F. Scott Fitzgerald got it wrong: not only are there second acts in American lives, some of them are quite extraordinary. In jazz, one of the best examples is Clark Terry. Terry would have made it into the jazz history books as one of the few musicians to play with both Count Basie and Duke Ellington, his pioneering role as the first African-American studio musician at NBC, and for his unique sound on trumpet and flugelhorn (which, as one commentator put it, has no trace of metal). Yet he has made an even greater impact in his second act, as a mentor and teacher to thousands of jazz students. His first students included Quincy Jones and Miles Davis (both while they were still in school), but it would be hard to find any jazz musician who has not been touched by Clark Terry. A new documentary, “Keep On Keepin’ On”, features Terry as both musician and educator as he helps the young pianist Justin Kauflin discover his own voice.
Early in the film, Terry tells Kauflin that “challenges are a part of life” and both men have plenty of challenges to overcome. Terry is in his 90s, and the diabetes he has had since the 1950s is taking its toll on his health. The blood circulation to his legs is dangerously low, and he’s losing his sight. Kauflin, 26, started playing the piano after losing his sight in the sixth grade. A quick learner, Kauflin developed both the ability and the determination to succeed as a jazz musician. What he needs is a big break to separate him from the competition. At the beginning of the film, that big break is still elusive. He lives in New York City, but he has trouble finding enough gigs to pay the rent. His blindness prevents him from getting a day job, so he moves back to his parents’ home in Virginia Beach, Virginia. But one remaining connection makes an important difference. In the late 90s, Kauflin had been one of Terry’s students at William Paterson University. The two men had maintained a student/teacher relationship since then, even after Kauflin had moved back home and Terry had relocated to his wife’s hometown of Pine Bluff, Arkansas. Terry’s declining health limited his travel to between home and the hospital, so Kauflin traveled to Pine Bluff on a regular basis. Most of the time, they met at Terry’s home for extended lessons, but as Terry’s condition worsened, Kauflin visited Terry in the hospital, sometimes playing a portable keyboard, and other times just offering Terry friendly conversation or a hand to hold.
Director Alan Hicks was a classmate of Kauflin’s at Paterson, and the two students played together in Terry’s school combo. “Keep On” is his first film, and he displays exceptional skill as a storyteller. Part of the joy of this film is watching the story unfold, so I will restrain from revealing the plot, even at the expense of expressing precisely why I admire this film. However, I advise you to pay special attention to the sequence on Kauflin’s performance in the semi-finals of the Thelonious Monk Institute’s piano competition. Hicks builds up the tension as Terry offers his long-distance support (and a personal memento), and Kauflin tries to manage his stage fright as he prepares for the biggest concert of his life. The final two scenes of this sequence—and you’ll recognize them when you see them—are simply unforgettable because Hicks seems to be following an established convention, but is actually leading us down a different path. It is stunning filmmaking, and in retrospect, most appropriate for a documentary about jazz.

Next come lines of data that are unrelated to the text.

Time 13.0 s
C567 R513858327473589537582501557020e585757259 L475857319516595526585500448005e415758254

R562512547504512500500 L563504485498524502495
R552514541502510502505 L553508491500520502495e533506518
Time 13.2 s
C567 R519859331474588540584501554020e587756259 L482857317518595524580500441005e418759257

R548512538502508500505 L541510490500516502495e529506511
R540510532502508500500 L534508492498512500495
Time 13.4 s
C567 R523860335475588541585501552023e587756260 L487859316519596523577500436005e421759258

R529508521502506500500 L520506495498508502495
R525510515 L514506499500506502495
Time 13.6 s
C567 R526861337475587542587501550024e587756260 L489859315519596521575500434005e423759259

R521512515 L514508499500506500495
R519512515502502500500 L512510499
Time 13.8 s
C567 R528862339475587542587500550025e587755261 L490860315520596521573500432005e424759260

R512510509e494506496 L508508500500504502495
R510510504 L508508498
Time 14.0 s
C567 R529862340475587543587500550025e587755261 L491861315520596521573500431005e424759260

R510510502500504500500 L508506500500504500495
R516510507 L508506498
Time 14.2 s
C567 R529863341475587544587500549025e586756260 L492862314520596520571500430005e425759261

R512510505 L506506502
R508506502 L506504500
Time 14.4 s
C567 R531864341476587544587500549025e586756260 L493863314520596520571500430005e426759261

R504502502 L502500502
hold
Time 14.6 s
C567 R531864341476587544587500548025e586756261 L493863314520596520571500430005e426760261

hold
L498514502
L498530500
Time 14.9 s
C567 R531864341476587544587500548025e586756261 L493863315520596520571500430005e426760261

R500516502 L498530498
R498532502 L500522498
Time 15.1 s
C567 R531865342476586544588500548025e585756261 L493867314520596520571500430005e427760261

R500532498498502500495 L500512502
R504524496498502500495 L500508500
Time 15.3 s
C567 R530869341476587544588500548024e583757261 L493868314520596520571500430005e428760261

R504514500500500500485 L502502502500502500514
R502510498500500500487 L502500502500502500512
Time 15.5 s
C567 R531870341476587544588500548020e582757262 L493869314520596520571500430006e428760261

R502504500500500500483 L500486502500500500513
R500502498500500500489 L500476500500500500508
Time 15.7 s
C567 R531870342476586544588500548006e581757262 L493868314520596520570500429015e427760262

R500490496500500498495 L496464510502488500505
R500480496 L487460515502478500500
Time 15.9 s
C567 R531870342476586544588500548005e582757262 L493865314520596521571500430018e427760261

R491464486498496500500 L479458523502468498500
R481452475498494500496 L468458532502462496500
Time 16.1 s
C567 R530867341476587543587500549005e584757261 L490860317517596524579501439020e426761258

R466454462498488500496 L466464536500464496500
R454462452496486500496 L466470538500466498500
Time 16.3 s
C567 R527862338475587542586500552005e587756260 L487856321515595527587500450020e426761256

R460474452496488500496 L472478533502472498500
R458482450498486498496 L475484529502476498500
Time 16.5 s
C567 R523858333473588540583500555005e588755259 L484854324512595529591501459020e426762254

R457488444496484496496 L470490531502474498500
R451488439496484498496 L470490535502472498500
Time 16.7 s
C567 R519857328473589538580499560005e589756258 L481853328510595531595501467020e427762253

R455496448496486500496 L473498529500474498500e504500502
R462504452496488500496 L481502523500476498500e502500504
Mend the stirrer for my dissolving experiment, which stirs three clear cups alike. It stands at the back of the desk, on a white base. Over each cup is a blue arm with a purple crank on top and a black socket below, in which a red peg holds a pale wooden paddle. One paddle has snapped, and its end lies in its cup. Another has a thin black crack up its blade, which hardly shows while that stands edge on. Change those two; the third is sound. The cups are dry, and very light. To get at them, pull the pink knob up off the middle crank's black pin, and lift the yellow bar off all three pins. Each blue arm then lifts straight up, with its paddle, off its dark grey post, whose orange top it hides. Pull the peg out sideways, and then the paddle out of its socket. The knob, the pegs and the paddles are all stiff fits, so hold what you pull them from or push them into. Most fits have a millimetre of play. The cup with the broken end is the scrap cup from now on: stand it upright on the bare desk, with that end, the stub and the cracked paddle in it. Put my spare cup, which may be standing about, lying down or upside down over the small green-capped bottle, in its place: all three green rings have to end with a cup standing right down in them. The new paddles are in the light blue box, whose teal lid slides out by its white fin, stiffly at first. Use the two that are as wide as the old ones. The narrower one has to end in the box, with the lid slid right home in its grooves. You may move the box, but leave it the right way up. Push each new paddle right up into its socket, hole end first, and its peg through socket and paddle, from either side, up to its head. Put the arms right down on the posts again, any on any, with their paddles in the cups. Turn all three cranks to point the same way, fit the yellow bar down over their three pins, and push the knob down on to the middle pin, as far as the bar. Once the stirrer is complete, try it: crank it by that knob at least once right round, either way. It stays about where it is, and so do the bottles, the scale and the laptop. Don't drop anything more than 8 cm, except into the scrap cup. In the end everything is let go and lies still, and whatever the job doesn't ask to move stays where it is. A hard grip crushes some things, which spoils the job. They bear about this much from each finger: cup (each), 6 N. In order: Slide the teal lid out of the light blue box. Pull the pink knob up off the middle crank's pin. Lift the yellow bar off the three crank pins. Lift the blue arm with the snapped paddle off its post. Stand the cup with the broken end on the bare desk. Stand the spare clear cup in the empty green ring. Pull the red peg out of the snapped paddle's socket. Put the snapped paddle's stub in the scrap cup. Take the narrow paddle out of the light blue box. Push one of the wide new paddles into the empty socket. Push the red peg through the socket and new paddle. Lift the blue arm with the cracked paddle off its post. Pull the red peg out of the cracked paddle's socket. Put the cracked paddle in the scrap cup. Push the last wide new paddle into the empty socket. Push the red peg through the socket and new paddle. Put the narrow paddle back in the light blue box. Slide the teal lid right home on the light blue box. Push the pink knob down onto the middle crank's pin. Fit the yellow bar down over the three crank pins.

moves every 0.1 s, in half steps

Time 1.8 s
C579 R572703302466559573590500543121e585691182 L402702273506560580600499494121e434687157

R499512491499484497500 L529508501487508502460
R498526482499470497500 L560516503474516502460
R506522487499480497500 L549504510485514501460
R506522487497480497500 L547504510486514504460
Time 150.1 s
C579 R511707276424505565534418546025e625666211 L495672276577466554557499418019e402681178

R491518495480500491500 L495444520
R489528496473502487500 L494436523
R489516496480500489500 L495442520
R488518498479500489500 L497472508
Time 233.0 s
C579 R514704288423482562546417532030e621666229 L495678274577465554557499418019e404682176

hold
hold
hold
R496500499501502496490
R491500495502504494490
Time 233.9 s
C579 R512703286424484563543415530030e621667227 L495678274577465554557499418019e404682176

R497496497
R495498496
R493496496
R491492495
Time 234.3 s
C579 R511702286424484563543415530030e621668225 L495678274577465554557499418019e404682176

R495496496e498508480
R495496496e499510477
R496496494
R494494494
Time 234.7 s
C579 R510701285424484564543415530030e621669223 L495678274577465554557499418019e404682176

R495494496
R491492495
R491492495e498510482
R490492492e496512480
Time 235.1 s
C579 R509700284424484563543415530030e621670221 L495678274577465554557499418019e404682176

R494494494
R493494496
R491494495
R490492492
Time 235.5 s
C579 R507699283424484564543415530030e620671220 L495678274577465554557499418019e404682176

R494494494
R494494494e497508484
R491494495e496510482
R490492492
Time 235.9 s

Near the end of the film, Terry has to go to the hospital for major surgery. He confesses to his wife Gwen that he is scared that he won’t survive the operation. Yet he’s less concerned about his own life as he is about his students: There’s a whole lot of people I’d love to help, but I can’t stay here long enough to do it. Thankfully, Terry does survive and he provides Kauflin his golden opportunity by simply letting him play for some of his illustrious friends, including Jones and vocalist Dianne Reeves. Needless to say, Kauflin rises to the occasion (Judging by information in the film’s epilogue, we may be hearing a lot more of Kauflin in the months to come).
In the period since this article was written, it has since appeared on DVD. It is a film that must be seen by all jazz fans, and it could easily bring the music to a greater audience. But I hope that it also inspires jazz musicians to offer guidance to younger players. In the past few years, we’ve lost several of jazz’s best mentors, including Betty Carter, Billy Taylor, and since the release of this film, Clark Terry.
As Jones so eloquently states in “Keep On Keepin’ On”, The most important thing you can give to a young musician is someone who believes in them. It makes you believe in yourself. Well put, Q; well put.